Tuttavia non è ancora chiaro se e come alcuni specifici alimenti possano contribuire a arricchire la popolazione di differenti specie di batteri buoni.

Un recente studio, pubblicato su Gut Microbes, ha valutato l’impatto di frutta e verdura, quali alimenti alla base di uno stile nutrizionale sano, arrivando a trarre delle prime evidenze inedite.

Lo studio

Condotto nell’ambito del progetto HEDIMED, finanziato dall’Unione Europea, con la partecipazione di enti internazionali, ha dimostrato che frutta e verdura contribuiscono ad arricchire il microbiota intestinale.
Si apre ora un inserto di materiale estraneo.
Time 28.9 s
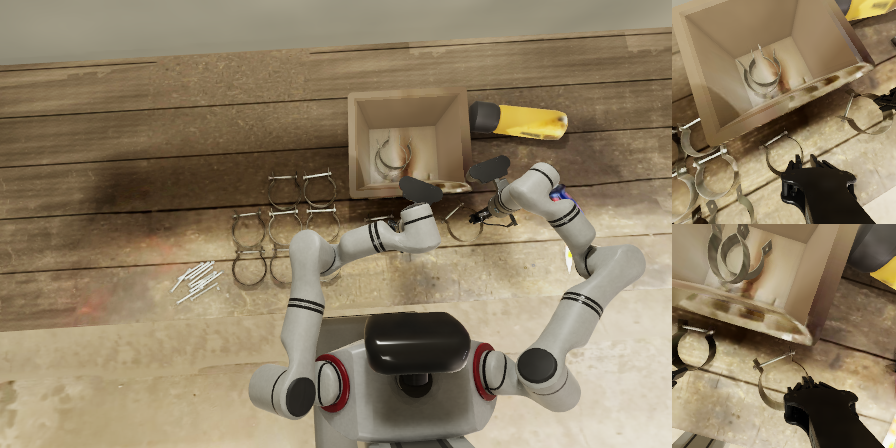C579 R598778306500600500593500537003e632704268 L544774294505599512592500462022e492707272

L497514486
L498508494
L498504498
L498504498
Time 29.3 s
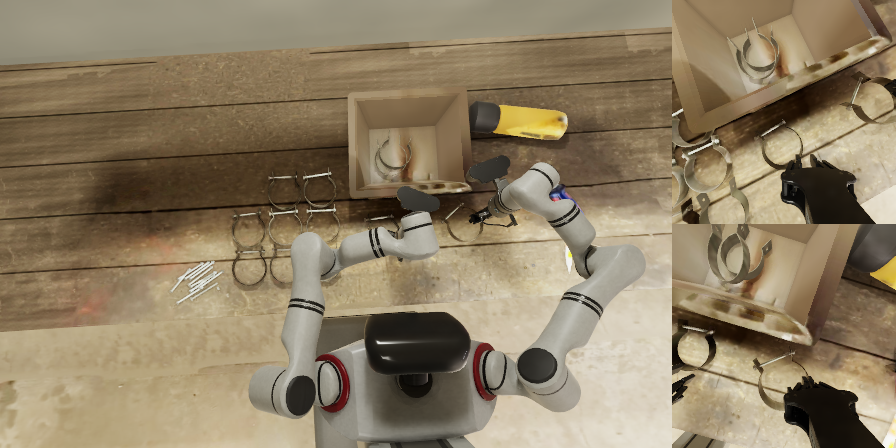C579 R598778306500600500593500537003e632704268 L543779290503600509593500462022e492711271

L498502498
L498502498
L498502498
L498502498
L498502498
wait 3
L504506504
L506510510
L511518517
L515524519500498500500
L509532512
Ovvero il consumo di questi alimenti diventa veicolo diretto di nuovi microrganismi in grado di potenziale ulteriormente il benessere individuale.

Tale processo tuttavia sembrerebbe influenzato da più fattori: l’età dell’ospite, con benefici migliori al crescere dell’età stessa, la frequenza del consumo di frutta e verdura, il tipo di vegetale consumato.

Tali conclusioni sono emerse da una ricerca di alto livello e molto sofisticata, sfruttando cioè strumenti bioinformatici che hanno permesso di ricostruire i genomi rappresentativi di batteri associati a questa tipologia di alimenti, da 156 metagenomi di frutta e verdura.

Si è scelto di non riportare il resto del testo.